Model Creation and Cloud Deployment

The listed companies that dominated model creation are the big three cloud providers of Alphabet, Microsoft (which includes OpenAI), Amazon and Facebook (which doesn’t have a cloud offering). Meta has taken an interesting approach here. They open source all of their coding as they do not have a cloud to monetise. So they have gone open source so that they can get maximum take-up, which they can then use to enhance their current offerings.

     

Companies that create LLMs need to train their models on the large public clouds. They then deploy those models on new data, called inference, which also utilise the public cloud providers, although Cloudflare (NET) offers an interesting alternative to inference at the edge.

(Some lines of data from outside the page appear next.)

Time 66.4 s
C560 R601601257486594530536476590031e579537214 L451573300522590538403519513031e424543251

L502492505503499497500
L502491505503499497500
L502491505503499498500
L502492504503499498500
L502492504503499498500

The above companies can be thought of as the picks in a “pick and shovel” strategy. Next, we discuss some of the shovel companies. Some of which are mentioned in this article on cybersecurity.

Data

MongoDB (MDB) offers the data foundation, Elastic (ESTC) the analytical tools, and Snowflake (SNOW) the collaborative stage for AI utilisation. These three companies create a powerful data pipeline that fuels the LLMs' growth and enables them to perform complex tasks.

   

MDB provides the flexible database infrastructure needed to store and manage the massive datasets LLMs rely on for training and inference. Elastic search allows companies to search through mountains for data for LLM to digest. While Snowflake's cloud-based data platform stores, analyses, and shares structured and unstructured data in a secure, scalable way for feeding an LLM's data requirements.

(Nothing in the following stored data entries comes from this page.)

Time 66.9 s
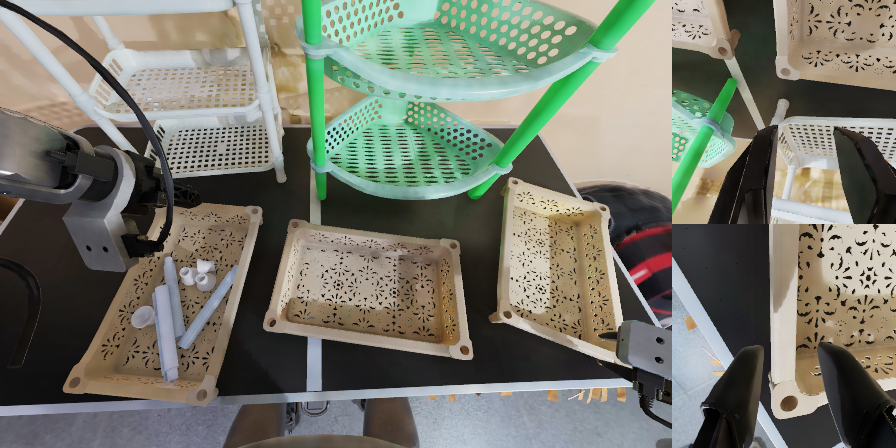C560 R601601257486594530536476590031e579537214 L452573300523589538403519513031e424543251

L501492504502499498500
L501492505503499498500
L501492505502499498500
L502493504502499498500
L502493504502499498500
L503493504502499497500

AI Powered Companions for Modern Business

There is software that allows companies to use AI to understand their workflow and understand their customers and employees. Companies like Workday, Salesforce and ServiceNow empower companies to connect with customers and employees on a deeper level. Whether it's predicting customer churn, analysing customer interactions, or viewing IT health; they allow for streamlined operations, boosting productivity and delighting customers.

   

Retail

AI is transforming the retail landscape, and these three giants exemplify its potential:

Shopify leverages AI to create personalized shopping experiences such as product recommendations, customer requirement predictions, and personalized marketing campaigns. This creates a seamless shopping experience and drives higher sales.

Amazon uses AI in a similar way to Shopify, with the added function of using it to optimise its and inventory management, predict demand; and customise that for its shoppers.

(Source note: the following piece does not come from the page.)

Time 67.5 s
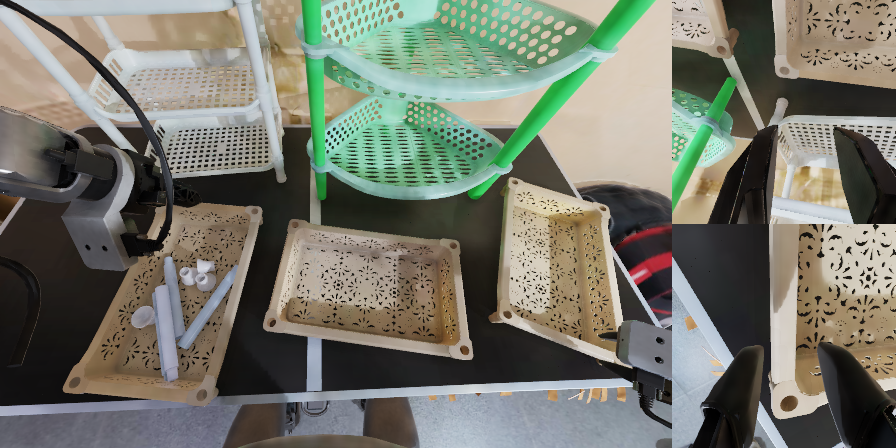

Nike uses an LLM to generate personalized emails for its customers. The emails are tailored to the customer's interests and purchase history. Nike together with Unilever use LLMs to generate ideas for new apparel and food products.

 

Conclusion

There is a universe of companies related to the AI industry that can be considered for investing in. It helps to outline how much AI will deliver in terms of earnings (think of Nvidia vs Shopify); where the growth may come from; and whether a company’s potential growth is sustainable over the long/short term (i.e. what your investment timeframe is for each stock). This can provide a framework for your investments. Following that you may want to consider company specific valuation metrics before you decide to invest.